Contudo, o art. 8º supracitado não é norma absoluta. Portanto, admite exceções. E elas dizem respeito aos produtos e serviços que contenham a chamada periculosidade ou nocividade inerente. São situações nos quais o uso ou fruição do bem de consumo implica de per si algum tipo de risco ao usuário. Por exemplo: utensílios de cozinha, como facas e garfos, que podem ocasionar cortes ou furações; palitos de fósforo, que podem causar queimaduras etc. Todos esses casos remetem a produtos cuja funcionalidade própria pressupõe o risco de acidentes, mas que, por serem normais e previsíveis, não impedem a sua circulação no mercado consumidor. A única exigência feita pelo CDC é que o fornecedor preste as informações necessárias e adequadas acerca dos riscos inerentes.
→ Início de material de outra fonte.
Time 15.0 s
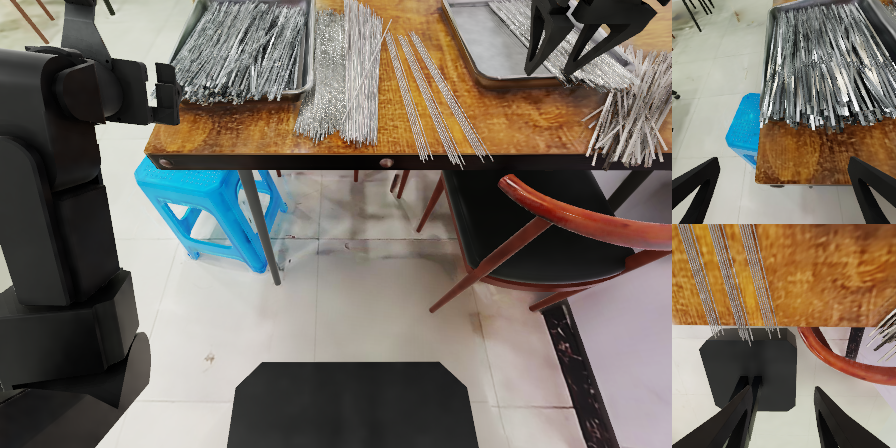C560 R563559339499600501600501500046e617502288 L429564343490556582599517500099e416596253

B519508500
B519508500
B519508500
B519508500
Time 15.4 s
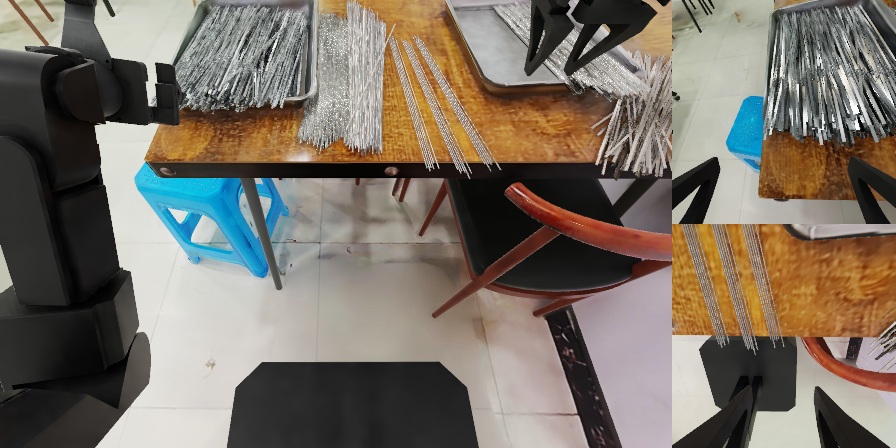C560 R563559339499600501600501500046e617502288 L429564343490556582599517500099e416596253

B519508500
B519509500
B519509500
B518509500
3 - Do não cabimento de indenização por danos provocados pelo uso de cigarro
O busílis jurídico sobre o cigarro surge nesse contexto. Afinal, a questão consiste em saber se se trata de um produto de periculosidade inerente ou, ao revés, que apresenta periculosidade exagerada - que é quando o produto ou serviço apresenta alto grau de nocividade, de modo que a periclitação da saúde e segurança do consumidor não é afastada nem mesmo com a prestação de informações adequadas e claras pelo fornecedor. O caput do art. 10 do CDC fundamentaria a proibição de disponibilizar o cigarro:  

Art. 10. O fornecedor não poderá colocar no mercado de consumo produto ou serviço que sabe ou deveria saber apresentar alto grau de nocividade ou periculosidade à saúde ou segurança.
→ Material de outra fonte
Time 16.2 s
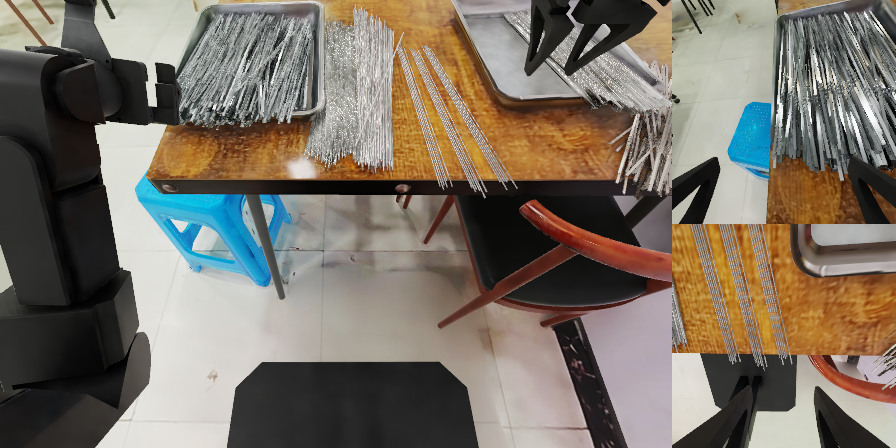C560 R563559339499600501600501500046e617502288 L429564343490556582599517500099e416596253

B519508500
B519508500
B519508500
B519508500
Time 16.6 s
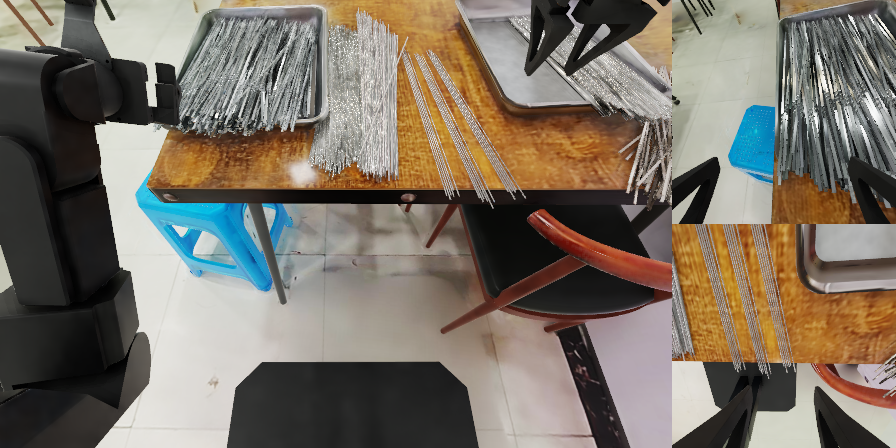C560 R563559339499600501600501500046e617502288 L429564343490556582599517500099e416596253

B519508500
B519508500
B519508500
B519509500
Acorde com esse raciocínio, ainda que as empresas informem ostensivamente o consumidor acerca dos riscos à saúde que o vício tabagístico pode acarretar no longo prazo (recorde-se das imagens de pessoas doentes nos maços), a periculosidade exagerada do cigarro impediria o afastamento da responsabilidade civil dos fabricantes pelos danos causados aos fumantes.  
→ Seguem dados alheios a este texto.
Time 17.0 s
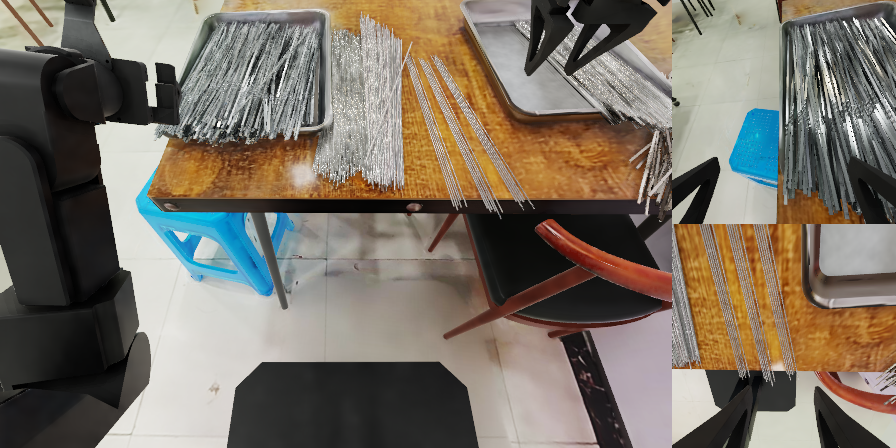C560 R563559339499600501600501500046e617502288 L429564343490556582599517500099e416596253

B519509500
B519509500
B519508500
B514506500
Todavia, ao pesquisar a jurisprudência dos tribunais brasileiros a respeito do tema, constata-se a tendência majoritária em negar a procedência dos pedidos reparatórios de danos morais e materiais movidos pelos consumidores contra os representantes da indústria tabagista. Embora várias sejam as teses apresentadas, pode-se afirmar que o tirocínio pretoriano converge quase sempre para os seguintes argumentos:

     (a) o cigarro é um produto de periculosidade inerente;

     (b) não há nexo causal entre o consumo de cigarro e o dano à saúde do fumante;

     (c) o fabricante de cigarros exerce atividade lícita e cujo processo produtivo é até mesmo fiscalizado pelo Poder Público;

     (d) culpa exclusiva da vítima; e

     (e) o consumidor tem livre-arbítrio quanto à decisão de fumar.      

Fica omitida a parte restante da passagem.